该方法会去创建TaskScheduler 对象，方法的关键代码如下：

private def createTaskScheduler(
      sc: SparkContext,
      master: String,
      deployMode: String): (SchedulerBackend, TaskScheduler) = {
    import SparkMasterRegex._

    // When running locally, don't try to re-execute tasks on failure.
    val MAX_LOCAL_TASK_FAILURES = 1

    master match {
      // local 运行模式
      case "local" =>
        val scheduler = new TaskSchedulerImpl(sc, MAX_LOCAL_TASK_FAILURES, isLocal = true)
        val backend = new LocalSchedulerBackend(sc.getConf, scheduler, 1)
        scheduler.initialize(backend)
        (backend, scheduler)
      
      // spark standalone 运行模式
      case SPARK_REGEX(sparkUrl) =>
        val scheduler = new TaskSchedulerImpl(sc)
        val masterUrls = sparkUrl.split(",").map("spark://" + _)
        val backend = new StandaloneSchedulerBackend(scheduler, sc, masterUrls)
        scheduler.initialize(backend)
        (backend, scheduler)

      // 否则使用java spi 机制去寻找 clusterManager
      case masterUrl =>
        val cm = getClusterManager(masterUrl) match {
          case Some(clusterMgr) => clusterMgr
          case None => throw new SparkException("Could not parse Master URL: '" + master + "'")
        }
        try {
          val scheduler = cm.createTaskScheduler(sc, masterUrl)
          val backend = cm.createSchedulerBackend(sc, masterUrl, scheduler)
          cm.initialize(scheduler, backend)
          (backend, scheduler)
        } catch {
          case se: SparkException => throw se
          case NonFatal(e) =>
            throw new SparkException("External scheduler cannot be instantiated", e)
        }
    }
  }

createTaskScheduler() 方法根据其master 参数来创建 TaskSheduler 和 SchedulerBackend 实例对象，当master 是 yarn 时，不能和 local 以及 spark standalone 模式匹配上，只能进入最下面的匹配模式。它先调用getClusterManager 方法寻找 ExternalClusterManager 类的实现子类，代码如下：

private def getClusterManager(url: String): Option[ExternalClusterManager] = {
    val loader = Utils.getContextOrSparkClassLoader
    val serviceLoaders =
      ServiceLoader.load(classOf[ExternalClusterManager], loader).asScala.filter(_.canCreate(url))
    if (serviceLoaders.size > 1) {
      throw new SparkException(
        s"Multiple external cluster managers registered for the url $url: $serviceLoaders")
    }
    serviceLoaders.headOption
  }

getClusterManager() 方法使用了java工具包中的 ServiceLoader 类去加载ExternalClusterManager的实现类，文件定义在spark-yarn_xxx.jar包中的 MEIA-INF/services 目录下，在该文件中指定了实现类为 org.apache.spark.scheduler.cluster.YarnClusterManager 类（该类在spark 源码包中的 resource-managers/yarn 目录下）。
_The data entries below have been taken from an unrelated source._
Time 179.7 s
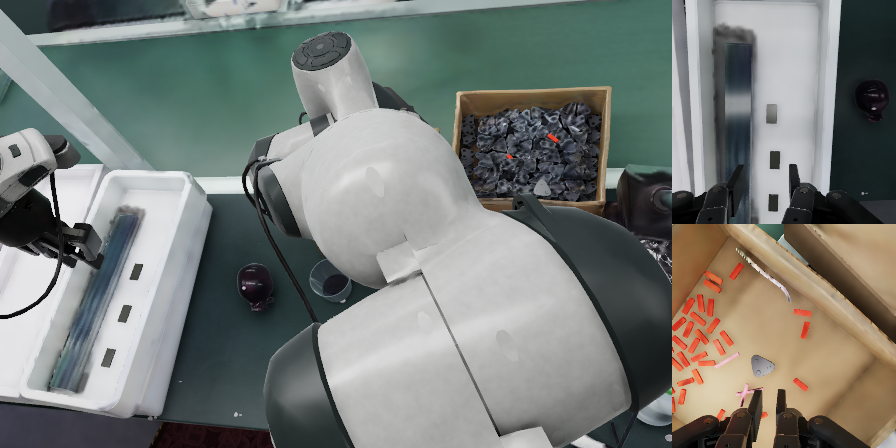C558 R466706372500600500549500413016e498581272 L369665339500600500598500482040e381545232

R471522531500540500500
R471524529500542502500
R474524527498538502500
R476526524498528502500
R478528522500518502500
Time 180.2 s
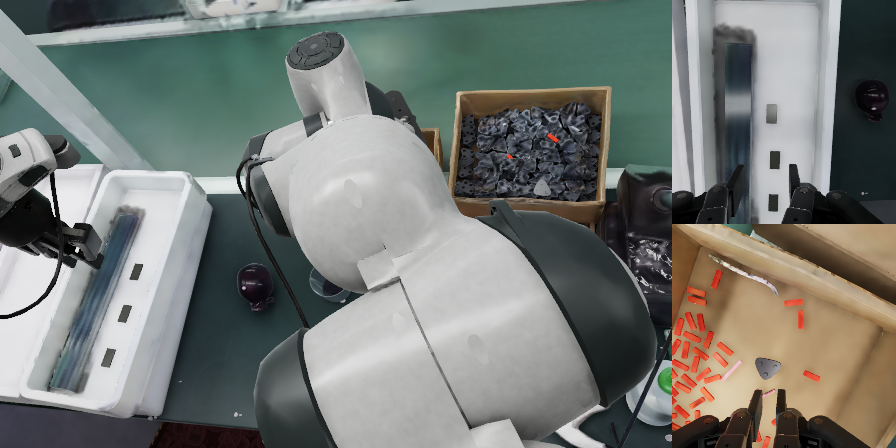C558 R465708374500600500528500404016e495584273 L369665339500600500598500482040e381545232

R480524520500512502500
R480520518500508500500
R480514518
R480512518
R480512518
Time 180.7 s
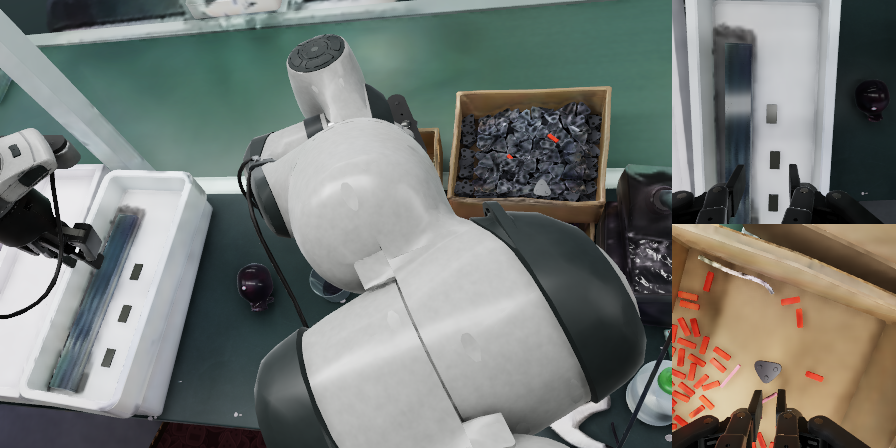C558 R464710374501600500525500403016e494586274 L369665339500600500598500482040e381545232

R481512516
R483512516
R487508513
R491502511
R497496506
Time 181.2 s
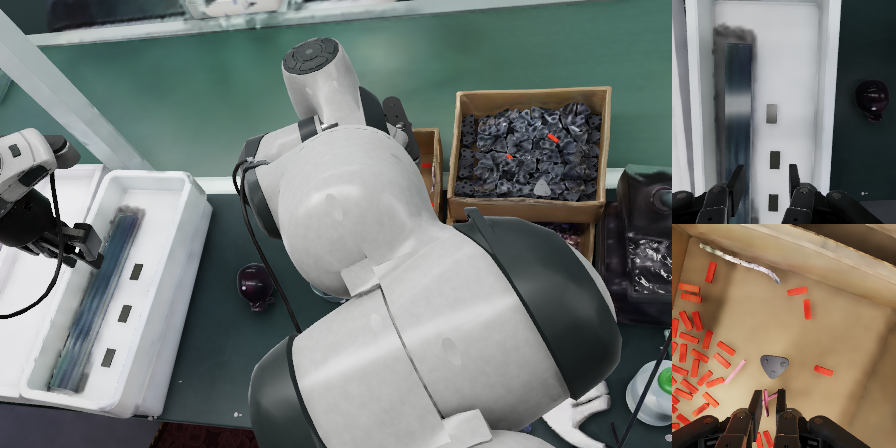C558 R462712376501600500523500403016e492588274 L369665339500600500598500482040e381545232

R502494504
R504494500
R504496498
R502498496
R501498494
在YarnClusterManager 对象创建完成后，回到上面的 SparkContext.createTaskScheduler 方法中，它会调用其cm.createTaskScheduler 和 cm.createTaskSchedulerBackend 方法。
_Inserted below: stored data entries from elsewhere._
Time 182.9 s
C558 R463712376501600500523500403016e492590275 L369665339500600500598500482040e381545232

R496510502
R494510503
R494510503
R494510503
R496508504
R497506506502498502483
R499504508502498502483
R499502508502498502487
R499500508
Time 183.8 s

在进一步查看源码之前，应该先了解下TaskSchduler 和 SchedulerBackend的关系。在spark 的各组件（Driver、Executor、ApplicationMaster）的网络通信中，如果是大量的数据传输（数据shuffle），则使用netty的 http 服务，如果是小规模的数据通信（组件之间传递命令或者信息），则使用 netty 的 rpc 框架。

TaskScudeler 负责任务调度，它要将rdd 任务发送给 Executor 执行时，并不是它直接和Executor 通信，而是转交给SchedulerBackend 来处理。

ok，继续往下看， YarnClusterManager 类的核心代码如下：

private[spark] class YarnClusterManager extends ExternalClusterManager {

  override def canCreate(masterURL: String): Boolean = {
    masterURL == "yarn"
  }

  override def createTaskScheduler(sc: SparkContext, masterURL: String): TaskScheduler = {
    sc.deployMode match {
      case "cluster" => new YarnClusterScheduler(sc)
      case "client" => new YarnScheduler(sc)
      case _ => throw new SparkException(s"Unknown deploy mode '${sc.deployMode}' for Yarn")
    }
  }

  override def createSchedulerBackend(sc: SparkContext,
      masterURL: String,
      scheduler: TaskScheduler): SchedulerBackend = {
    sc.deployMode match {
      case "cluster" =>
        new YarnClusterSchedulerBackend(scheduler.asInstanceOf[TaskSchedulerImpl], sc)
      case "client" =>
        new YarnClientSchedulerBackend(scheduler.asInstanceOf[TaskSchedulerImpl], sc)
      case  _ =>
        throw new SparkException(s"Unknown deploy mode '${sc.deployMode}' for Yarn")
    }
  }

  override def initialize(scheduler: TaskScheduler, backend: SchedulerBackend): Unit = {
    scheduler.asInstanceOf[TaskSchedulerImpl].initialize(backend)
  }
}

createTaskScheduler 方法会根据 deployMode 创建不同的 TaskScheduler 实现类，它们的类继承关系如下图所示：

YarnScheduler 类和 YarnClusterScheduler 类并没有什么额外的核心功能，所有功能全部在 TaskSchedulerImpl 类里面实现，所以这里不做分析。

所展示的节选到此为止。